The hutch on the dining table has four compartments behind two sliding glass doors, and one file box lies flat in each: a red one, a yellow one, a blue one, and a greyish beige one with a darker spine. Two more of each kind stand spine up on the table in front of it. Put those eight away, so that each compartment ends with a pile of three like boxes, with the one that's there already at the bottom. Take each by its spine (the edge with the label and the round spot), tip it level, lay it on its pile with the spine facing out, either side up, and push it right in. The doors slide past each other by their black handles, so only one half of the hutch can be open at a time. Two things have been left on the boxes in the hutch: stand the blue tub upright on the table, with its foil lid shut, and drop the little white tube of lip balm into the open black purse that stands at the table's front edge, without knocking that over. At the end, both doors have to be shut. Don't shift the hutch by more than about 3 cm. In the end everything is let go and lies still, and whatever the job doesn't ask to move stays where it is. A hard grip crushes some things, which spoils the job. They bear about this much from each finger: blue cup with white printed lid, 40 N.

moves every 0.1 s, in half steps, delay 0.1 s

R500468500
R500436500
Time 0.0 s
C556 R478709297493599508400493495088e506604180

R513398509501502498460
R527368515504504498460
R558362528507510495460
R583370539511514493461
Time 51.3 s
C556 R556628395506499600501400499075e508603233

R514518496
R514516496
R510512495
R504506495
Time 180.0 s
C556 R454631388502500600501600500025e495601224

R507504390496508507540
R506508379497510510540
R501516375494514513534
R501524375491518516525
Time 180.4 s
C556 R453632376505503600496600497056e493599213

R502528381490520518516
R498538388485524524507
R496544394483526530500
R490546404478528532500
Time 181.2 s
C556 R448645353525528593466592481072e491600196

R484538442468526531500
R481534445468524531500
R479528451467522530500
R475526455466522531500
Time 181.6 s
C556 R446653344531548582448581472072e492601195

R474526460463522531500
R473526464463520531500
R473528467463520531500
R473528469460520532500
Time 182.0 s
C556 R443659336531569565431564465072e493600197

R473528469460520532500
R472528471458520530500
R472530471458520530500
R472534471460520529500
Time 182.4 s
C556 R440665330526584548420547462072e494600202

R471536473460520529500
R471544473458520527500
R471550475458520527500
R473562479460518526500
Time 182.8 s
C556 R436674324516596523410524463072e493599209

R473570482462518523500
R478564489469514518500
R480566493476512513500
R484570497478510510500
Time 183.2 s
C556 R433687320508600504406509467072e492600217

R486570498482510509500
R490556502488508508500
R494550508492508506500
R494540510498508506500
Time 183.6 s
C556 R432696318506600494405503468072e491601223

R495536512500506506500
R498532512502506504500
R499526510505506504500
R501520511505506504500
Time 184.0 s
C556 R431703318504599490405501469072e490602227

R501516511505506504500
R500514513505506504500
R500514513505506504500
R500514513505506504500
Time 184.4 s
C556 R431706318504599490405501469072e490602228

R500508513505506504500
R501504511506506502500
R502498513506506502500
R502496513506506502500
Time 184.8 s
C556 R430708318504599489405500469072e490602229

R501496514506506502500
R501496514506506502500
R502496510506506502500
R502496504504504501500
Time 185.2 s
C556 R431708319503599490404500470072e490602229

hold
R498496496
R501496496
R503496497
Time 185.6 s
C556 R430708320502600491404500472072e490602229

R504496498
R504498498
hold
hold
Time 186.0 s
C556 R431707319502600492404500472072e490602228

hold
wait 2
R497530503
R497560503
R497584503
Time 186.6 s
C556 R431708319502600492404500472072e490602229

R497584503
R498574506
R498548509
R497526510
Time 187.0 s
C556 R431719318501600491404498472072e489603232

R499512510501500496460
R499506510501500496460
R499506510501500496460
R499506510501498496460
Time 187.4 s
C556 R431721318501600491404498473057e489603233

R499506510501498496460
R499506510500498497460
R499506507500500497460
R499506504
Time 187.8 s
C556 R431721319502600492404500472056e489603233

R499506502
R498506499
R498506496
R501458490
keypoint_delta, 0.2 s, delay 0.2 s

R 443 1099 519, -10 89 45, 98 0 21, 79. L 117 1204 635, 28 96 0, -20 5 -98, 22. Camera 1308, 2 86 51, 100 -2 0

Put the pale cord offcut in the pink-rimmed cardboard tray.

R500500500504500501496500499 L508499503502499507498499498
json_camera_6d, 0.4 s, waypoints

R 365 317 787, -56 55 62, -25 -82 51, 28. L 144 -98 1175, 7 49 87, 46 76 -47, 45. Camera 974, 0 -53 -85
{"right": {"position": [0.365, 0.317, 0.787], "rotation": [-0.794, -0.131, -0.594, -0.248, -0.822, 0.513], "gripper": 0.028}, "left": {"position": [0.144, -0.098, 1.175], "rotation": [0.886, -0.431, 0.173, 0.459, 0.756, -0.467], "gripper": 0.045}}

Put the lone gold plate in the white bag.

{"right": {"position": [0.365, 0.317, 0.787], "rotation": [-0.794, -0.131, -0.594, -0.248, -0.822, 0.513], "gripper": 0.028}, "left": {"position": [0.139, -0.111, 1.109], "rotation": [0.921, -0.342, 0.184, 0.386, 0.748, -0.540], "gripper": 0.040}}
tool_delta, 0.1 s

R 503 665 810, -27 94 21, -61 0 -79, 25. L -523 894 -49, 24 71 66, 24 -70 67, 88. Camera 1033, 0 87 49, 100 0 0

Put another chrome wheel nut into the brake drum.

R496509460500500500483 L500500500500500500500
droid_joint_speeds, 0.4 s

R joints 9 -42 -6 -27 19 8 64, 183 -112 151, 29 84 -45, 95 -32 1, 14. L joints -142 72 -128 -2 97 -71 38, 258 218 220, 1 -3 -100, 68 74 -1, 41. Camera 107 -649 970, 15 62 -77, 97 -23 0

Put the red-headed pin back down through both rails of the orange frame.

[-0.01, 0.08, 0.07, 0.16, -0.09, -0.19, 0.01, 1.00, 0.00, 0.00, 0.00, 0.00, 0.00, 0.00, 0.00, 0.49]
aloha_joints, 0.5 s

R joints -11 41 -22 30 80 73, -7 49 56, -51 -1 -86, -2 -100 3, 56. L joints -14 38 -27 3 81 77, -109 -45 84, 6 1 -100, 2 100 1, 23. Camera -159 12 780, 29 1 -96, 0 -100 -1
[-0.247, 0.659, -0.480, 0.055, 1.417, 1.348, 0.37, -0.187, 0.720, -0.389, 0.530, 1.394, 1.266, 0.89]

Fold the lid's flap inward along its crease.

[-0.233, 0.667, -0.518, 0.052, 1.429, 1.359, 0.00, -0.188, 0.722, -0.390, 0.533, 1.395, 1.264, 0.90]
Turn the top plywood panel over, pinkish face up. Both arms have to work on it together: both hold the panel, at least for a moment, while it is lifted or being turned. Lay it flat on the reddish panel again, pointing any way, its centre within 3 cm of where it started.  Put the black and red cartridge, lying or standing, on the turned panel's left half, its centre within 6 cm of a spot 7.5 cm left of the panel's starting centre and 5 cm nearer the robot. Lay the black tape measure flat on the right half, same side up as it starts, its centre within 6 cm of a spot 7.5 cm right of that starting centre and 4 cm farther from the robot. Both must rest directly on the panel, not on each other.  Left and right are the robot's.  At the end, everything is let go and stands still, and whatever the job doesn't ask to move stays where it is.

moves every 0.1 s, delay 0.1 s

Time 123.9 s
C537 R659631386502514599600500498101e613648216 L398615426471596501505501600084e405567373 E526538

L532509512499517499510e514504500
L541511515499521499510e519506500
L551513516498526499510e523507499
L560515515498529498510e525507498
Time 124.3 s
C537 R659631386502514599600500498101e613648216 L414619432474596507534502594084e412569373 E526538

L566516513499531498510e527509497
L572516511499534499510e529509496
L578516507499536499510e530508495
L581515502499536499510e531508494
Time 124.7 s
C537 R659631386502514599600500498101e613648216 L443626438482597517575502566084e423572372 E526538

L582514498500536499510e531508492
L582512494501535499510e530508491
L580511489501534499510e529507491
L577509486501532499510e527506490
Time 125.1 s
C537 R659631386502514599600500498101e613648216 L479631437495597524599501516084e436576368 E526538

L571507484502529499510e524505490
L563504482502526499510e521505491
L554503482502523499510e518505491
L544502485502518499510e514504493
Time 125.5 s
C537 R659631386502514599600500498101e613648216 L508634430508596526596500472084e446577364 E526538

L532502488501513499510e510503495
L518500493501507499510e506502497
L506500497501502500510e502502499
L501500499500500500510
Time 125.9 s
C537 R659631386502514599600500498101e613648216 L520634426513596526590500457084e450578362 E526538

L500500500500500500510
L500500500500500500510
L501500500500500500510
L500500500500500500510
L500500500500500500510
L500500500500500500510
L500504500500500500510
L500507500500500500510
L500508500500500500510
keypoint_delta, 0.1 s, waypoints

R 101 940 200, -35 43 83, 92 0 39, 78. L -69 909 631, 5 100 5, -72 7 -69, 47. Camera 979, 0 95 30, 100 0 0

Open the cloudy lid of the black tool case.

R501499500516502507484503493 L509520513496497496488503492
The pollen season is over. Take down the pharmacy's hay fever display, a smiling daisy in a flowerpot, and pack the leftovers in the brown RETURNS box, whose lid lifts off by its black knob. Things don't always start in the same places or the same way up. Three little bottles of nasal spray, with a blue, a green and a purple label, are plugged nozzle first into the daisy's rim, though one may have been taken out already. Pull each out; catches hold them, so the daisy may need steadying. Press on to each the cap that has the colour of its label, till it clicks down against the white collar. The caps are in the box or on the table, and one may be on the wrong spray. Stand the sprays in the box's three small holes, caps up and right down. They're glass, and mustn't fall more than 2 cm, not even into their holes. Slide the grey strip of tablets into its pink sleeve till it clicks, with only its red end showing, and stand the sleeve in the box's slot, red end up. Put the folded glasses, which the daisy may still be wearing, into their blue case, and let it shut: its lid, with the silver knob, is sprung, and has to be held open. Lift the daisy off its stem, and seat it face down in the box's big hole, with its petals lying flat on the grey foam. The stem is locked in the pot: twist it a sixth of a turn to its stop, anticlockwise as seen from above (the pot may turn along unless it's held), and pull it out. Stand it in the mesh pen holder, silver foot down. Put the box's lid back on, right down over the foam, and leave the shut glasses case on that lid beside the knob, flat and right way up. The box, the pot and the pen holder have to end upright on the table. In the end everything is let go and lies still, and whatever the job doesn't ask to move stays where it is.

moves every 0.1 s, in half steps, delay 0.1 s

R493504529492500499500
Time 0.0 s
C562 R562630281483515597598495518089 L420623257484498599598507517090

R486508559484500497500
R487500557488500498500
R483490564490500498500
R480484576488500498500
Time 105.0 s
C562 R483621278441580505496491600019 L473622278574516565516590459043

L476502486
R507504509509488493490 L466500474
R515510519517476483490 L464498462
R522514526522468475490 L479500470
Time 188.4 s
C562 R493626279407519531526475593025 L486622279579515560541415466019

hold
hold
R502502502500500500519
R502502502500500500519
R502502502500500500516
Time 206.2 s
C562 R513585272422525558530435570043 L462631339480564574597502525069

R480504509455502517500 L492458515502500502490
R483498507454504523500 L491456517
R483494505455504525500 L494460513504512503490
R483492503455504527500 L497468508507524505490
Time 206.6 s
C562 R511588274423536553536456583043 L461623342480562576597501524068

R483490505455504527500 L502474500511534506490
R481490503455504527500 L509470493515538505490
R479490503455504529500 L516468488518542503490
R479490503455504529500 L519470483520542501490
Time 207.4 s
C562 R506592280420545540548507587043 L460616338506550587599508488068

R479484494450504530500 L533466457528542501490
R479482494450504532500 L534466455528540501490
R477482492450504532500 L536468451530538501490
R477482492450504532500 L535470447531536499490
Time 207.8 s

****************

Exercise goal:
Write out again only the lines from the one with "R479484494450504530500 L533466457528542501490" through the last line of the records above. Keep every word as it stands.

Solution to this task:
R479484494450504530500 L533466457528542501490
R479482494450504532500 L534466455528540501490
R477482492450504532500 L536468451530538501490
R477482492450504532500 L535470447531536499490
Time 207.8 s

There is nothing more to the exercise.